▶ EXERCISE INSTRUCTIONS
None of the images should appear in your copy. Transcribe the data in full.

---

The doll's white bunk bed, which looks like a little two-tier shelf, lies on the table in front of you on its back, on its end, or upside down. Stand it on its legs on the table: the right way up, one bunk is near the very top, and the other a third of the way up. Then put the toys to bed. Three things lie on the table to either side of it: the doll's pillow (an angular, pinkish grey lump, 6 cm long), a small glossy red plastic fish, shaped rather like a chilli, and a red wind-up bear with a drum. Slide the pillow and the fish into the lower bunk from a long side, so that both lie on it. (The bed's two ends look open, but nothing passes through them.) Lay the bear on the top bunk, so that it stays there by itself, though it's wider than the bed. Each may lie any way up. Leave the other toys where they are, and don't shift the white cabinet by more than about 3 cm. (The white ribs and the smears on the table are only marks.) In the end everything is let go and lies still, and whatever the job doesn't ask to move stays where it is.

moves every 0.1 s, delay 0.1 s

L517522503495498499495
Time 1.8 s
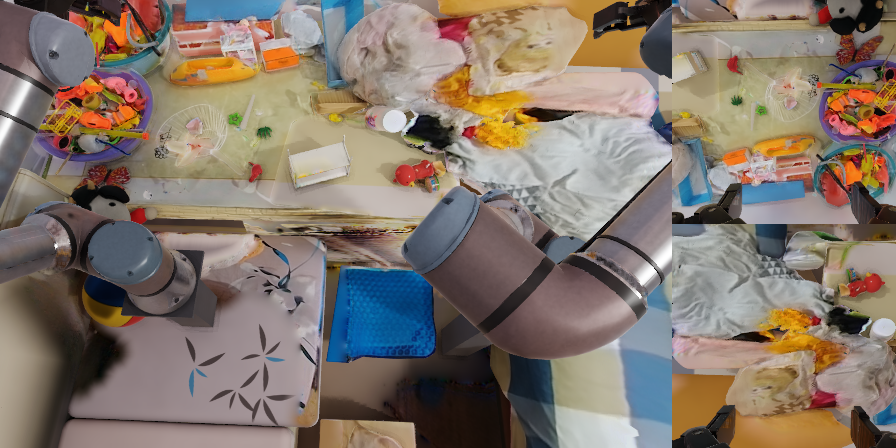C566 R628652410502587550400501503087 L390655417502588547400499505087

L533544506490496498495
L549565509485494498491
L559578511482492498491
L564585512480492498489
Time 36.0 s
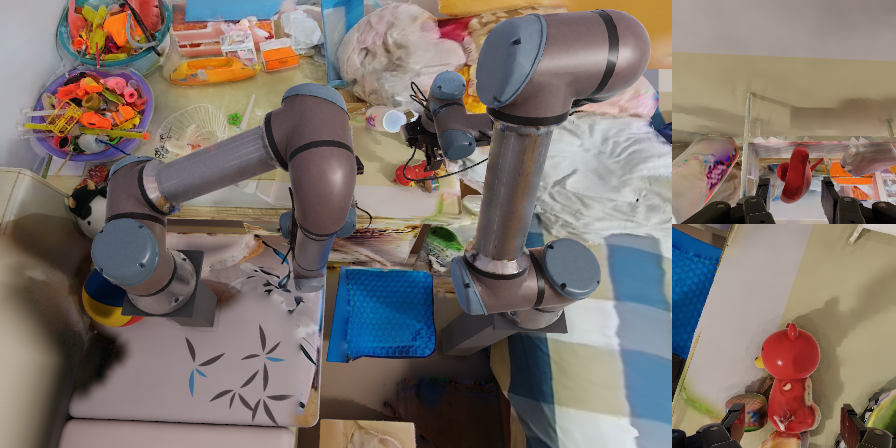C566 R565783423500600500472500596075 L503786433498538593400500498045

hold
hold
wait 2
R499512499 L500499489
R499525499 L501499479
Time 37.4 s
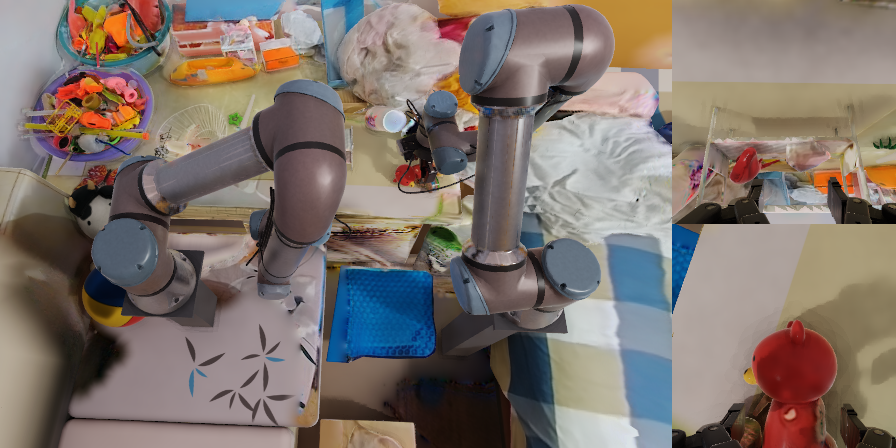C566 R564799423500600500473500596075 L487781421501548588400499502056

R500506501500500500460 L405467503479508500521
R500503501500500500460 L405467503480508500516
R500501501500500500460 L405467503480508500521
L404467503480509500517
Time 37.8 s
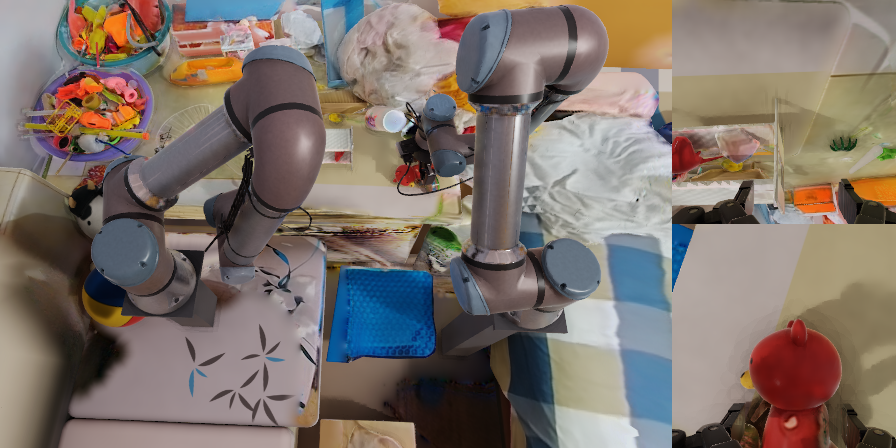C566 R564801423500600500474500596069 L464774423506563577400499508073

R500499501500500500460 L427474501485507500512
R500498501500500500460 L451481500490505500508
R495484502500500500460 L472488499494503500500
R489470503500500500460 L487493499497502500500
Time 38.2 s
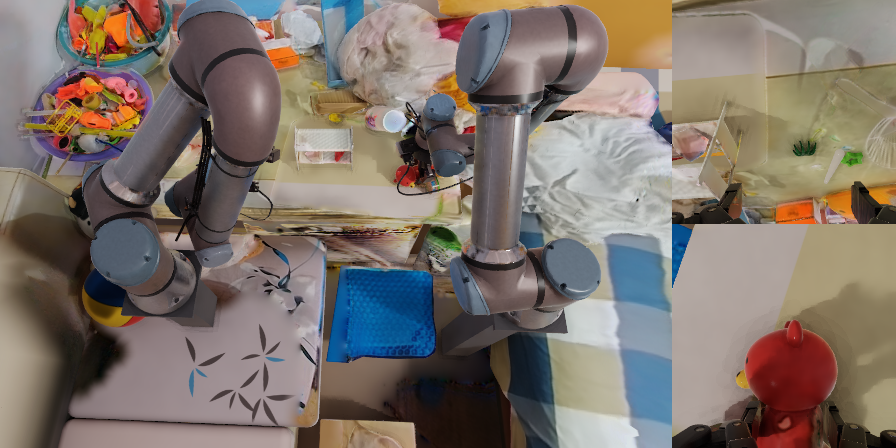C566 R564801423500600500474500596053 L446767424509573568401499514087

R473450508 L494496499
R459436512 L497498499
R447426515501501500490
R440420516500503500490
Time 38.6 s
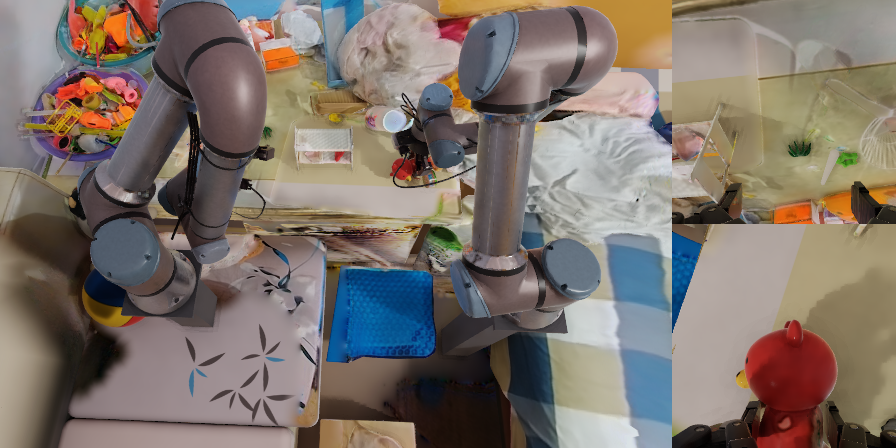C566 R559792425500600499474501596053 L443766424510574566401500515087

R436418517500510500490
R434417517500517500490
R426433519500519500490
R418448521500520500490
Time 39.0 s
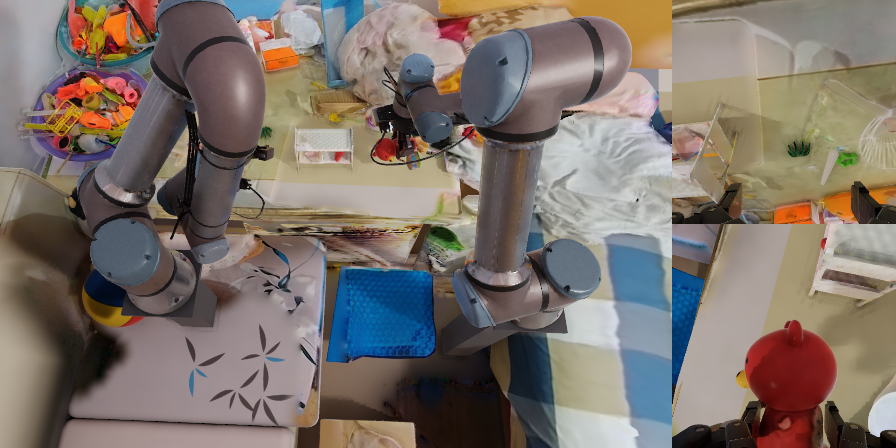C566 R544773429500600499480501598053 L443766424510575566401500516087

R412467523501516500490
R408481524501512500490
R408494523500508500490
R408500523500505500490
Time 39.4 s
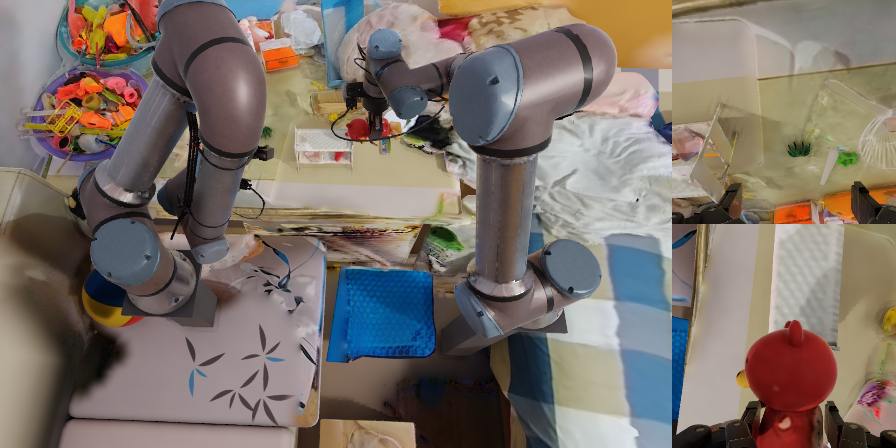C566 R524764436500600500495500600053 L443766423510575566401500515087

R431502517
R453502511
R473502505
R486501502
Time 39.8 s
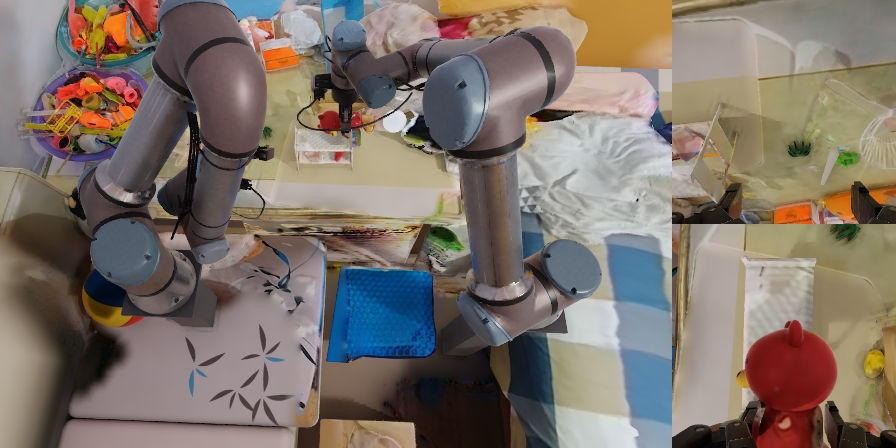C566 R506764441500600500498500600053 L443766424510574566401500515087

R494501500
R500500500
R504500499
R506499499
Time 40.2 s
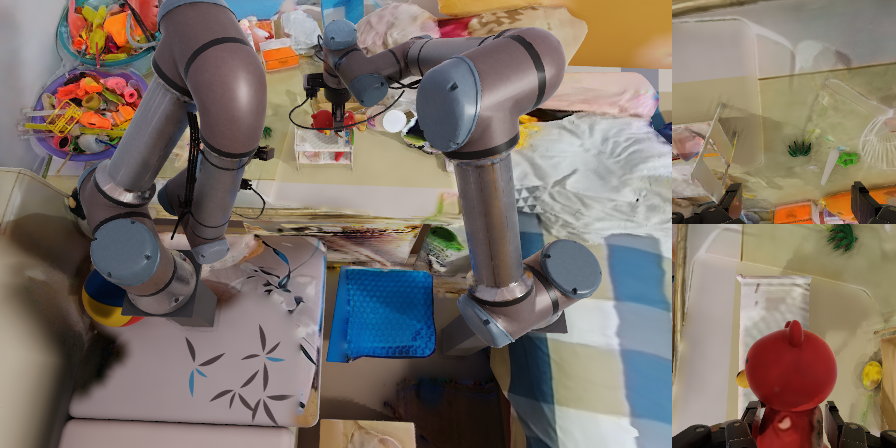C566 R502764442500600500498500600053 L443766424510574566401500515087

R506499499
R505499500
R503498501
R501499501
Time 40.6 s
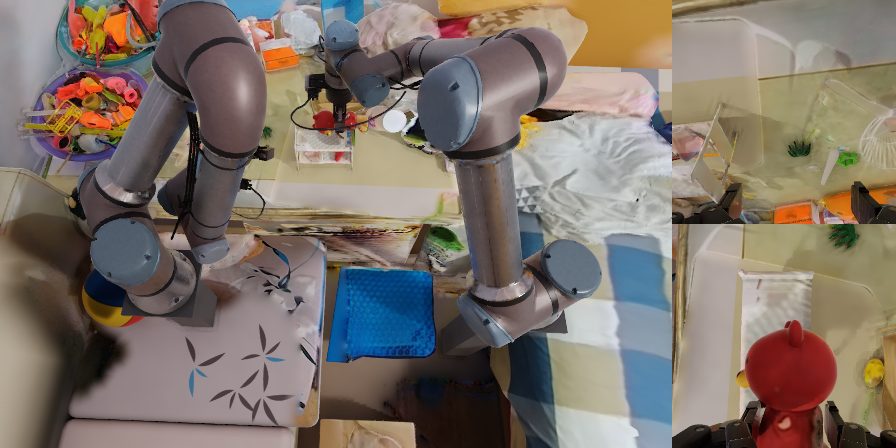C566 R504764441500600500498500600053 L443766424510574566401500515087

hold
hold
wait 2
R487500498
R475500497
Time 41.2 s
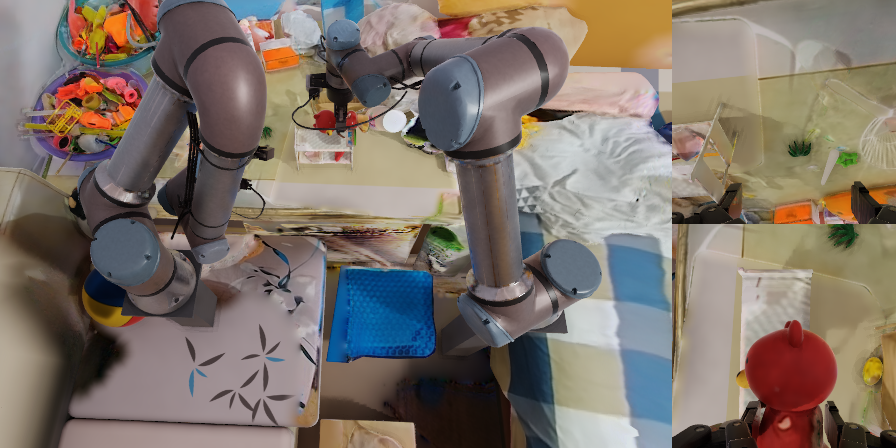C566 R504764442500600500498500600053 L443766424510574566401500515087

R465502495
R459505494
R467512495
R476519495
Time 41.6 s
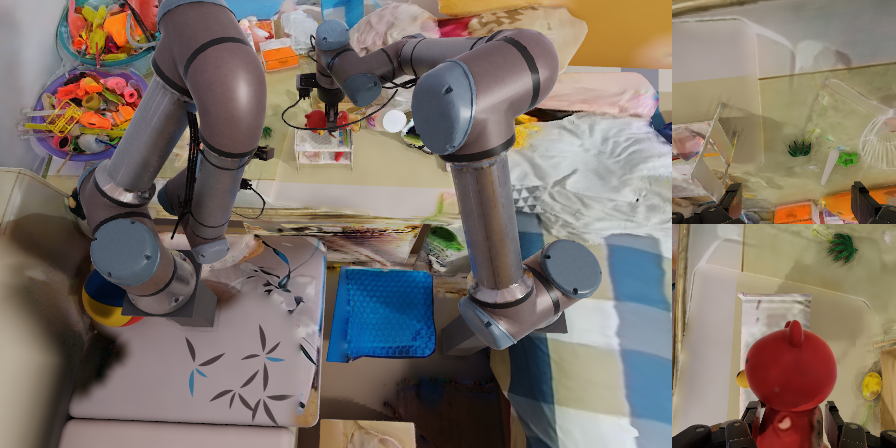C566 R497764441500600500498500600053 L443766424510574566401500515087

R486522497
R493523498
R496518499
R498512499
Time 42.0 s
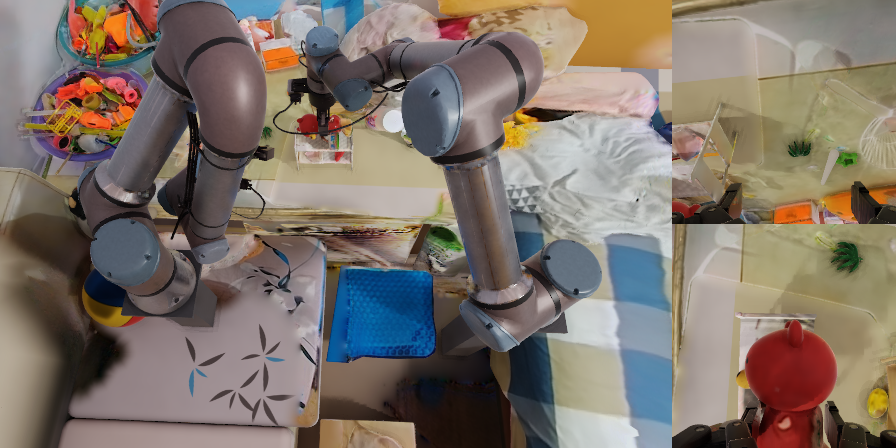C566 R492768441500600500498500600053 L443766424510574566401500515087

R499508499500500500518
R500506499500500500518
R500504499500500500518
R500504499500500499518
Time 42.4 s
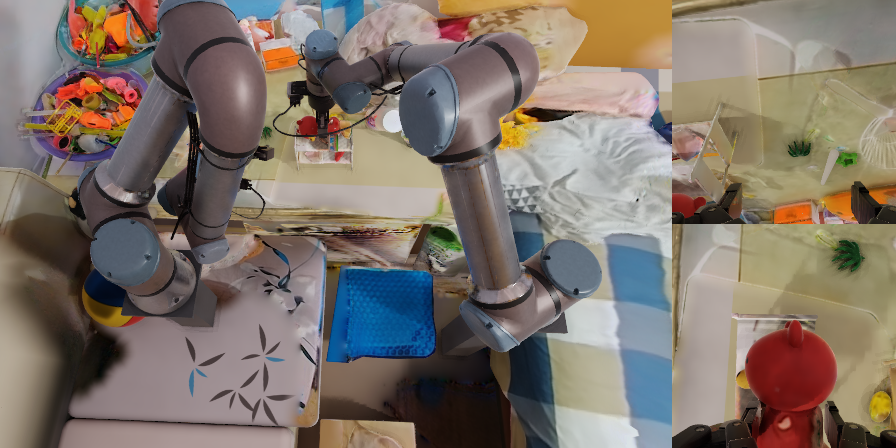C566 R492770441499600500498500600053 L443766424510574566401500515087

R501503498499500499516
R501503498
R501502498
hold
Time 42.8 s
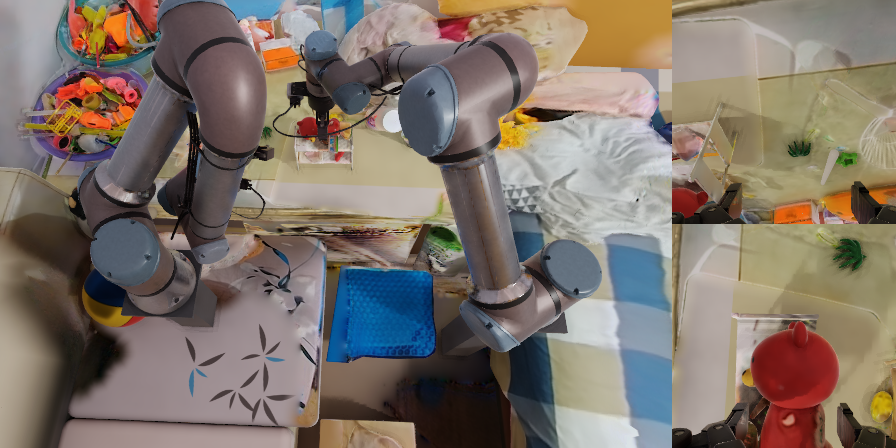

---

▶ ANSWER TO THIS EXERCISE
The doll's white bunk bed, which looks like a little two-tier shelf, lies on the table in front of you on its back, on its end, or upside down. Stand it on its legs on the table: the right way up, one bunk is near the very top, and the other a third of the way up. Then put the toys to bed. Three things lie on the table to either side of it: the doll's pillow (an angular, pinkish grey lump, 6 cm long), a small glossy red plastic fish, shaped rather like a chilli, and a red wind-up bear with a drum. Slide the pillow and the fish into the lower bunk from a long side, so that both lie on it. (The bed's two ends look open, but nothing passes through them.) Lay the bear on the top bunk, so that it stays there by itself, though it's wider than the bed. Each may lie any way up. Leave the other toys where they are, and don't shift the white cabinet by more than about 3 cm. (The white ribs and the smears on the table are only marks.) In the end everything is let go and lies still, and whatever the job doesn't ask to move stays where it is.

moves every 0.1 s, delay 0.1 s

L517522503495498499495
Time 1.8 s
C566 R628652410502587550400501503087 L390655417502588547400499505087

L533544506490496498495
L549565509485494498491
L559578511482492498491
L564585512480492498489
Time 36.0 s
C566 R565783423500600500472500596075 L503786433498538593400500498045

hold
hold
wait 2
R499512499 L500499489
R499525499 L501499479
Time 37.4 s
C566 R564799423500600500473500596075 L487781421501548588400499502056

R500506501500500500460 L405467503479508500521
R500503501500500500460 L405467503480508500516
R500501501500500500460 L405467503480508500521
L404467503480509500517
Time 37.8 s
C566 R564801423500600500474500596069 L464774423506563577400499508073

R500499501500500500460 L427474501485507500512
R500498501500500500460 L451481500490505500508
R495484502500500500460 L472488499494503500500
R489470503500500500460 L487493499497502500500
Time 38.2 s
C566 R564801423500600500474500596053 L446767424509573568401499514087

R473450508 L494496499
R459436512 L497498499
R447426515501501500490
R440420516500503500490
Time 38.6 s
C566 R559792425500600499474501596053 L443766424510574566401500515087

R436418517500510500490
R434417517500517500490
R426433519500519500490
R418448521500520500490
Time 39.0 s
C566 R544773429500600499480501598053 L443766424510575566401500516087

R412467523501516500490
R408481524501512500490
R408494523500508500490
R408500523500505500490
Time 39.4 s
C566 R524764436500600500495500600053 L443766423510575566401500515087

R431502517
R453502511
R473502505
R486501502
Time 39.8 s
C566 R506764441500600500498500600053 L443766424510574566401500515087

R494501500
R500500500
R504500499
R506499499
Time 40.2 s
C566 R502764442500600500498500600053 L443766424510574566401500515087

R506499499
R505499500
R503498501
R501499501
Time 40.6 s
C566 R504764441500600500498500600053 L443766424510574566401500515087

hold
hold
wait 2
R487500498
R475500497
Time 41.2 s
C566 R504764442500600500498500600053 L443766424510574566401500515087

R465502495
R459505494
R467512495
R476519495
Time 41.6 s
C566 R497764441500600500498500600053 L443766424510574566401500515087

R486522497
R493523498
R496518499
R498512499
Time 42.0 s
C566 R492768441500600500498500600053 L443766424510574566401500515087

R499508499500500500518
R500506499500500500518
R500504499500500500518
R500504499500500499518
Time 42.4 s
C566 R492770441499600500498500600053 L443766424510574566401500515087

R501503498499500499516
R501503498
R501502498
hold
Time 42.8 s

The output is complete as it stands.